También fueron aplaudidos los títeres del grupo salteño «La faranda», que ofreció la enésima adaptación del Martín Fierro, con un didactismo exacerbado que los llevó a poner una «carita» de Sarmiento para dejar clara su postura frente al polémico prócer. Si bien aclaraban que era una obra de títeres para adultos, el tono muchas veces resultó pueril. Lo mejor llegó luego de la obra, donde los dos titiriteros mostraban su indiscutible habilidad para manipular a los más de veinte simpáticos personajes, mientras son ellos quienes en vivo los dotan de voz y vida.
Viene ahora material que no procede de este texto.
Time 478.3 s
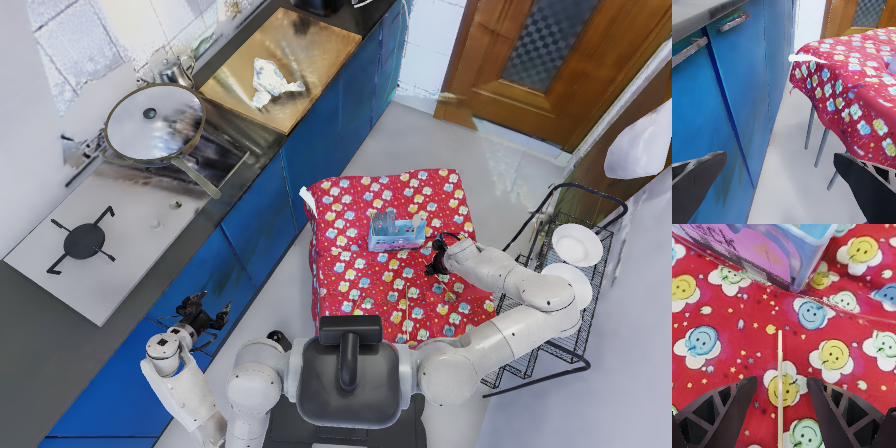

Más pedagogía hubo la noche anterior con el boliviano César Brie, y su recreación -algo extensa por cierto- de la vida del artista y político boliviano Marcelo Quiroga Santa Cruz en «Otra vez Marcelo». Resultó uno de los espectáculos más ovacionados por el público. A
La del sábado fue la noche más circense, con un público predominantemente familiar, en la misma carpa que el domingo a la madrugada vibró al ritmo de la electrónica para la «rave» de cierre. Brilló allí el luthier y showman rosarino Salvador Trapani con su espectáculo «La Royalle», que bien podría presentarse en cualquier teatro de Buenos Aires pues se inscribe en los hoy tan vigentes «varieté» y «stand up». Trapani tiene un buen manejo del público, al que cautiva extrayendo sonidos de los instrumentos más raros que se puedan imaginar, y que él mismo crea. Por ejemplo, con el «charangüí», un charango confeccionado con una lata de yerba y la «grifería» (campanas de grifos), tocó «Memories» de «Cats», con el «serrucho musical» ofreció «Adiós Nonino», la «maltería» (barriles de cerveza) deparó un momento tribal, y al cierre un desopilante vals, con conchas marinas y sorbetes.